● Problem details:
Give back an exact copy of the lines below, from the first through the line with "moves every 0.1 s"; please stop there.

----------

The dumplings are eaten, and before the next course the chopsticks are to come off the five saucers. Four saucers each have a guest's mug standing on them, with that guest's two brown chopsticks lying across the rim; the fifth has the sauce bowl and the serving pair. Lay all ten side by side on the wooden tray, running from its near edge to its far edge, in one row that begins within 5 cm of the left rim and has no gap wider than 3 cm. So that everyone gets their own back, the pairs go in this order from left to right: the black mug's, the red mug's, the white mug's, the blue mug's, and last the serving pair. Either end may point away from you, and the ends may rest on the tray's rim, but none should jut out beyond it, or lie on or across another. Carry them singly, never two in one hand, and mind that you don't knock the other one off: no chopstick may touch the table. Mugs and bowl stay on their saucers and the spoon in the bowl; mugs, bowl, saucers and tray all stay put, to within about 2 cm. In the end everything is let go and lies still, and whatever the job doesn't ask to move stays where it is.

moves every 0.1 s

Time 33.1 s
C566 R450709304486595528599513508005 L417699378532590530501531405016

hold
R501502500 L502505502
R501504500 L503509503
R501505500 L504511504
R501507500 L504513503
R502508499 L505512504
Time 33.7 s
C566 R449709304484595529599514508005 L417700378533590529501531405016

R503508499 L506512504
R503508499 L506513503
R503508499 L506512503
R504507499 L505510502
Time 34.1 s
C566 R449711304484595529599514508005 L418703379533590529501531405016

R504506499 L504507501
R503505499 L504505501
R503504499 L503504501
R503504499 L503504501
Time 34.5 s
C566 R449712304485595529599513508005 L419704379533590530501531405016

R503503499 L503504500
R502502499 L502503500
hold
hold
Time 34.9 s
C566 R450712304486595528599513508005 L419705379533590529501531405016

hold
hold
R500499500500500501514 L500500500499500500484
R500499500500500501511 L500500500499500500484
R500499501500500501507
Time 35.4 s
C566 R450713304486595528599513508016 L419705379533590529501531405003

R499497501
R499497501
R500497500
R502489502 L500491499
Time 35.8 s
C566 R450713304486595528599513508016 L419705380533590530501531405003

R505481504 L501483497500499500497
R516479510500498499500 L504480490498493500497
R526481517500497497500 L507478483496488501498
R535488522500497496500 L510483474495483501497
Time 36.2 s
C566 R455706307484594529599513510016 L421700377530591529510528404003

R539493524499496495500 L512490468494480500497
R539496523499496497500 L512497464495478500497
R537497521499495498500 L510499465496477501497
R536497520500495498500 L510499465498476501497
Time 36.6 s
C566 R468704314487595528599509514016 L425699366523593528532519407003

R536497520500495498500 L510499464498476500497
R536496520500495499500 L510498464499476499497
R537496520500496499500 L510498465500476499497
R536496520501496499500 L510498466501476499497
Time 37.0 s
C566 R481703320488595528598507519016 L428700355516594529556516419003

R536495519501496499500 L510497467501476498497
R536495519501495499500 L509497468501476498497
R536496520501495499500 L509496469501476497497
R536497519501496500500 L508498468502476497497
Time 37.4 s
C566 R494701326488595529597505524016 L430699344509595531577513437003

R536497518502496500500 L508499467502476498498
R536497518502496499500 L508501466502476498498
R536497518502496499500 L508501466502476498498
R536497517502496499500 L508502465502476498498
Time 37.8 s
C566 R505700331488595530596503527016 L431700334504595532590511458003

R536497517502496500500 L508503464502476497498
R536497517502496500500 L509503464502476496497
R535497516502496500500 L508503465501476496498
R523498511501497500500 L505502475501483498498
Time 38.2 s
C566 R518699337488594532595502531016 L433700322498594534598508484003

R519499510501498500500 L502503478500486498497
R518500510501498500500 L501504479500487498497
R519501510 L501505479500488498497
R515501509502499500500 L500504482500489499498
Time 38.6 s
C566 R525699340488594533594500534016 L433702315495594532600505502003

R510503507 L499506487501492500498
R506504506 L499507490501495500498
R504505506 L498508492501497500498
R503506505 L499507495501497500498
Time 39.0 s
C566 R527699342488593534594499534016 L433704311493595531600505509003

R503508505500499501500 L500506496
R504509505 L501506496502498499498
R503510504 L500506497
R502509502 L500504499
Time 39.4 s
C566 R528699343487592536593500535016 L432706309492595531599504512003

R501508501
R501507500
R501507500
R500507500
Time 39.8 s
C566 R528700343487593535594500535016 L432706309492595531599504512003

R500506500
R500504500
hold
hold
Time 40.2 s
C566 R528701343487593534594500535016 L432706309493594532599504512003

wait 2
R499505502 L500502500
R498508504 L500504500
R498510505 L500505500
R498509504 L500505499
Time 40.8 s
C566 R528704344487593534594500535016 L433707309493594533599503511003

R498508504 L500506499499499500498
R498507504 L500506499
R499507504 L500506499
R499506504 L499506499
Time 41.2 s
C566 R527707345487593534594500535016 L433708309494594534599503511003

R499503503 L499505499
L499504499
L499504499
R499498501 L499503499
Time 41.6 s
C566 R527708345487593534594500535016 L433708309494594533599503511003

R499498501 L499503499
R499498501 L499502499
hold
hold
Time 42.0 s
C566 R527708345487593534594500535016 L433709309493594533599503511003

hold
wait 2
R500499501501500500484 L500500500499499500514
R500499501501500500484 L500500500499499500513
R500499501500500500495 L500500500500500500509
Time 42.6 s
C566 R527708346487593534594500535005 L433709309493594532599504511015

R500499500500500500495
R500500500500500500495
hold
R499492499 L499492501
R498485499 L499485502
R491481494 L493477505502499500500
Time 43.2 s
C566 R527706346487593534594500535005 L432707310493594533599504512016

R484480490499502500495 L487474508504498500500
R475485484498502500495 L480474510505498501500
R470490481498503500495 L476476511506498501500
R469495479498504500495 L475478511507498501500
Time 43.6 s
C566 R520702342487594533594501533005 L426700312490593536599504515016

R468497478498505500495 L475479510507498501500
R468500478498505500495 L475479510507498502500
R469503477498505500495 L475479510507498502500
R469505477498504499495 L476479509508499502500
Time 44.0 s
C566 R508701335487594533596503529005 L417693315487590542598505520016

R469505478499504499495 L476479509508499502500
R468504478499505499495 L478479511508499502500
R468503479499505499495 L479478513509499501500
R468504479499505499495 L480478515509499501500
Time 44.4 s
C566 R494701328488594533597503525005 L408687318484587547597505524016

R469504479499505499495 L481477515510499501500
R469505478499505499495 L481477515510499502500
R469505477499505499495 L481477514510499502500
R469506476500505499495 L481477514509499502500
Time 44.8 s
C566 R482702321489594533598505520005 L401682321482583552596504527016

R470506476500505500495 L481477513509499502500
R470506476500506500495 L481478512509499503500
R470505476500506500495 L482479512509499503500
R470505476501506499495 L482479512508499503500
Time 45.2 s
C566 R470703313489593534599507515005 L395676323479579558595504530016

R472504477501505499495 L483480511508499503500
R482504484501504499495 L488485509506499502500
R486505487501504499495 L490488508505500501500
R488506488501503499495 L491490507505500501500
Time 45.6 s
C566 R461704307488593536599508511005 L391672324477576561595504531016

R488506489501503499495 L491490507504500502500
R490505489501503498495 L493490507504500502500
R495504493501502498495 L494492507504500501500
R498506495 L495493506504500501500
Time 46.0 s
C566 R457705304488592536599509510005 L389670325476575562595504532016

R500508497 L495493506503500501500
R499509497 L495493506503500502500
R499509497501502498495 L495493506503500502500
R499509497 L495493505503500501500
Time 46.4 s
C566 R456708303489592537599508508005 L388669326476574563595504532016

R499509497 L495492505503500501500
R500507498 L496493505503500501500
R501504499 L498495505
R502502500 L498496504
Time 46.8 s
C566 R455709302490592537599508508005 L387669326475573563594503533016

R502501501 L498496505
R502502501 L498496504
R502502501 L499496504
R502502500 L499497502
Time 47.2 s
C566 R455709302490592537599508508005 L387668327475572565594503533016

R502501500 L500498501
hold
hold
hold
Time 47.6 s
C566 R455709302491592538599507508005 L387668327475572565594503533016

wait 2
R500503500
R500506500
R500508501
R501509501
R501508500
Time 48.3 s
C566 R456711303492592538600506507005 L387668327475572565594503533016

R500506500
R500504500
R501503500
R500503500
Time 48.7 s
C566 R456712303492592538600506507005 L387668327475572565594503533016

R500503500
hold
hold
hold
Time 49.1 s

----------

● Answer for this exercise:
The dumplings are eaten, and before the next course the chopsticks are to come off the five saucers. Four saucers each have a guest's mug standing on them, with that guest's two brown chopsticks lying across the rim; the fifth has the sauce bowl and the serving pair. Lay all ten side by side on the wooden tray, running from its near edge to its far edge, in one row that begins within 5 cm of the left rim and has no gap wider than 3 cm. So that everyone gets their own back, the pairs go in this order from left to right: the black mug's, the red mug's, the white mug's, the blue mug's, and last the serving pair. Either end may point away from you, and the ends may rest on the tray's rim, but none should jut out beyond it, or lie on or across another. Carry them singly, never two in one hand, and mind that you don't knock the other one off: no chopstick may touch the table. Mugs and bowl stay on their saucers and the spoon in the bowl; mugs, bowl, saucers and tray all stay put, to within about 2 cm. In the end everything is let go and lies still, and whatever the job doesn't ask to move stays where it is.

moves every 0.1 s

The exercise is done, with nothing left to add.